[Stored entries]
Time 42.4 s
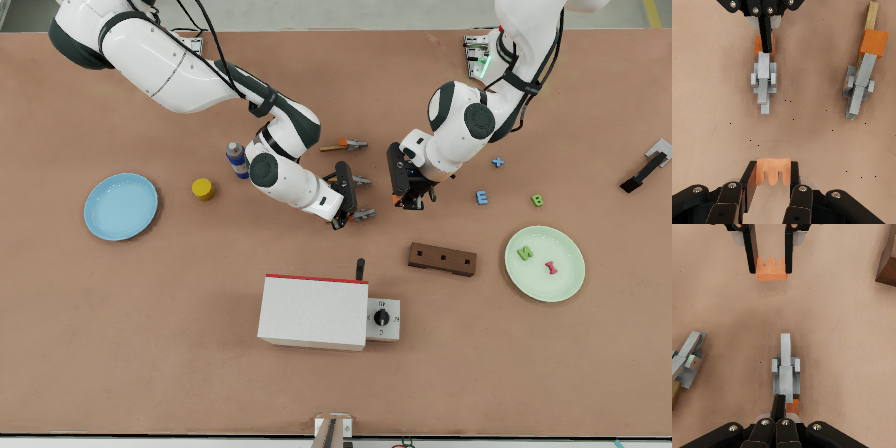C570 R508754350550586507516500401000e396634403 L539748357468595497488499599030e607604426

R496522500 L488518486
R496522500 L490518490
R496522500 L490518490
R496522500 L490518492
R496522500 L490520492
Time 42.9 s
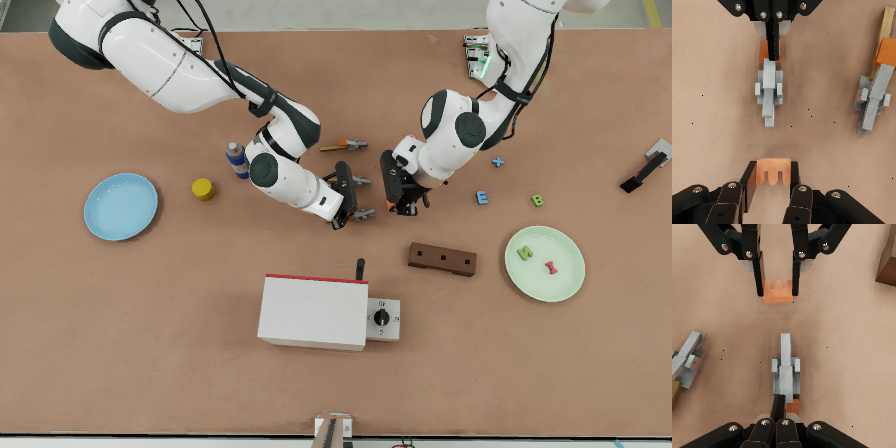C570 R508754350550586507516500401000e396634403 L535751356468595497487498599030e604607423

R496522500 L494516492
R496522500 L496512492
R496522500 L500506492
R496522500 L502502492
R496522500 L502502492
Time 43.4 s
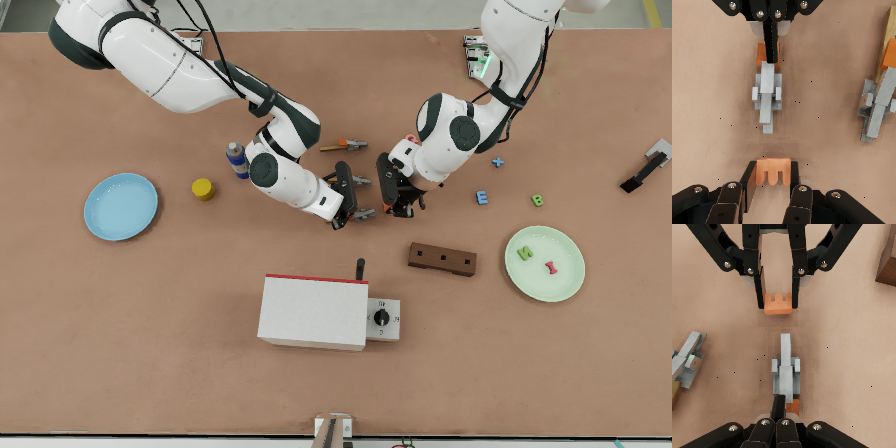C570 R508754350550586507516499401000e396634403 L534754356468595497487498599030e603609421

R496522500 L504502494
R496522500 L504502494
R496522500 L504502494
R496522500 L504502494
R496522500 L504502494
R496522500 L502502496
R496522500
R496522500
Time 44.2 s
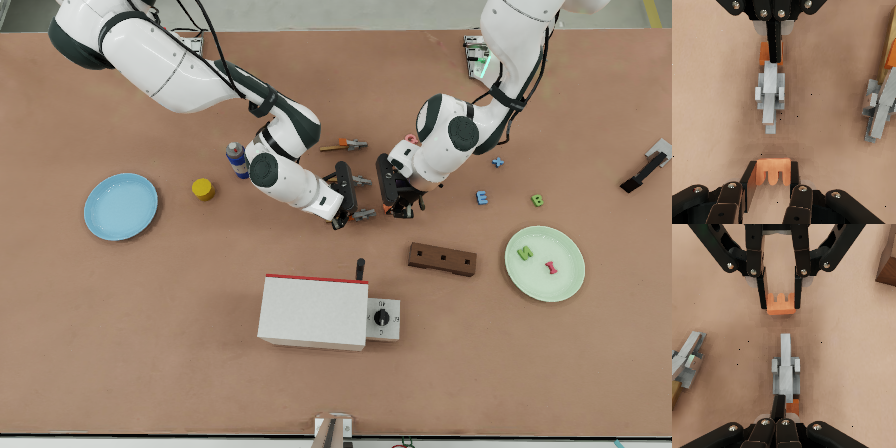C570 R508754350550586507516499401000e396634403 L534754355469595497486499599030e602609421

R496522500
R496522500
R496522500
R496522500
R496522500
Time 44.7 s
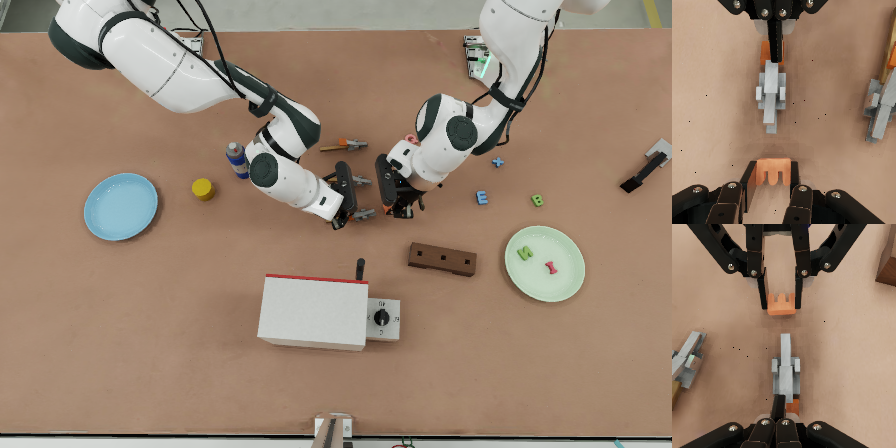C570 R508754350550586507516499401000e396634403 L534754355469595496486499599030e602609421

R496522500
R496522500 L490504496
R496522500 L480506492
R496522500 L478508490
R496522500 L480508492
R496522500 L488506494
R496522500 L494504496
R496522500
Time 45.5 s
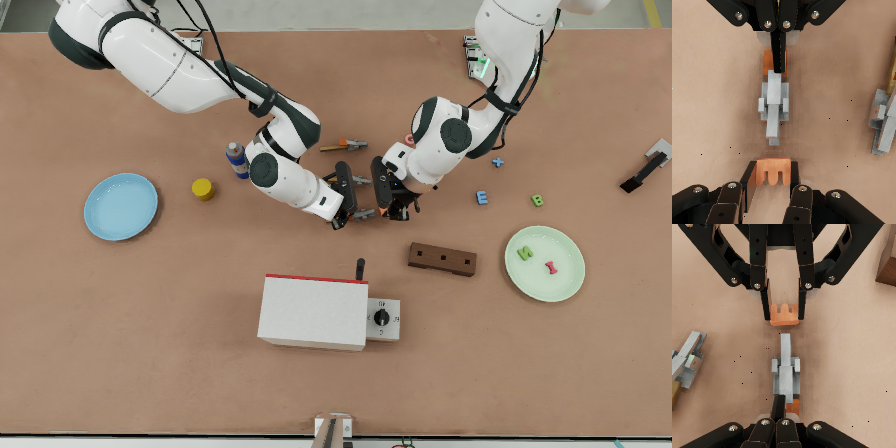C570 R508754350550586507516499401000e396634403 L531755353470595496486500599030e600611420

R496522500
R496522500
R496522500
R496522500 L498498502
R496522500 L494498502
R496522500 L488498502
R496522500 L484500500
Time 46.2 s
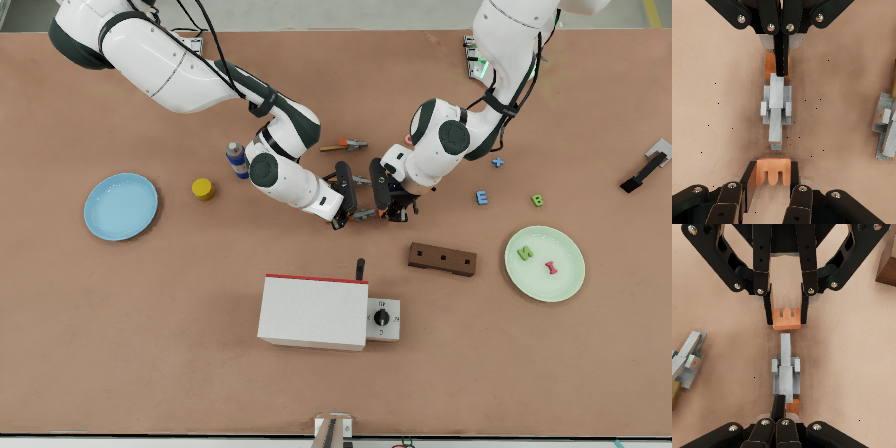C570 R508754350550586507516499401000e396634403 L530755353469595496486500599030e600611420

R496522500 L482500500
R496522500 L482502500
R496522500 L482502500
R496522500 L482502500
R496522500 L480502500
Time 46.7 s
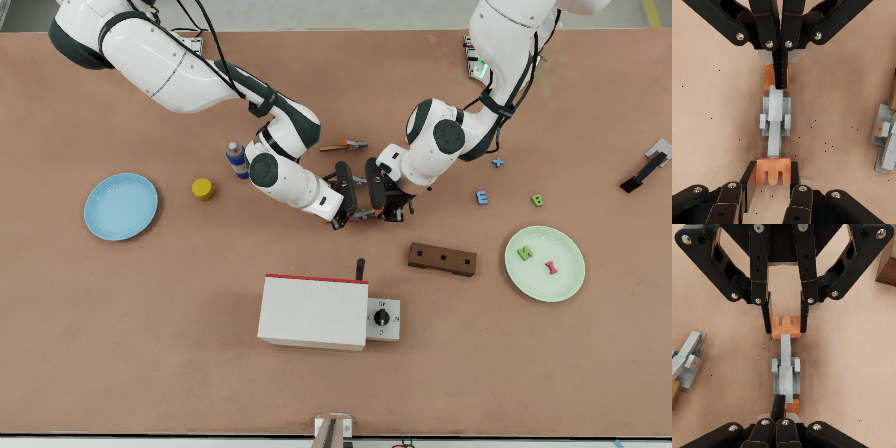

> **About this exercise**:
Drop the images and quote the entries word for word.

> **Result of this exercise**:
Time 42.4 s
C570 R508754350550586507516500401000e396634403 L539748357468595497488499599030e607604426

R496522500 L488518486
R496522500 L490518490
R496522500 L490518490
R496522500 L490518492
R496522500 L490520492
Time 42.9 s
C570 R508754350550586507516500401000e396634403 L535751356468595497487498599030e604607423

R496522500 L494516492
R496522500 L496512492
R496522500 L500506492
R496522500 L502502492
R496522500 L502502492
Time 43.4 s
C570 R508754350550586507516499401000e396634403 L534754356468595497487498599030e603609421

R496522500 L504502494
R496522500 L504502494
R496522500 L504502494
R496522500 L504502494
R496522500 L504502494
R496522500 L502502496
R496522500
R496522500
Time 44.2 s
C570 R508754350550586507516499401000e396634403 L534754355469595497486499599030e602609421

R496522500
R496522500
R496522500
R496522500
R496522500
Time 44.7 s
C570 R508754350550586507516499401000e396634403 L534754355469595496486499599030e602609421

R496522500
R496522500 L490504496
R496522500 L480506492
R496522500 L478508490
R496522500 L480508492
R496522500 L488506494
R496522500 L494504496
R496522500
Time 45.5 s
C570 R508754350550586507516499401000e396634403 L531755353470595496486500599030e600611420

R496522500
R496522500
R496522500
R496522500 L498498502
R496522500 L494498502
R496522500 L488498502
R496522500 L484500500
Time 46.2 s
C570 R508754350550586507516499401000e396634403 L530755353469595496486500599030e600611420

R496522500 L482500500
R496522500 L482502500
R496522500 L482502500
R496522500 L482502500
R496522500 L480502500
Time 46.7 s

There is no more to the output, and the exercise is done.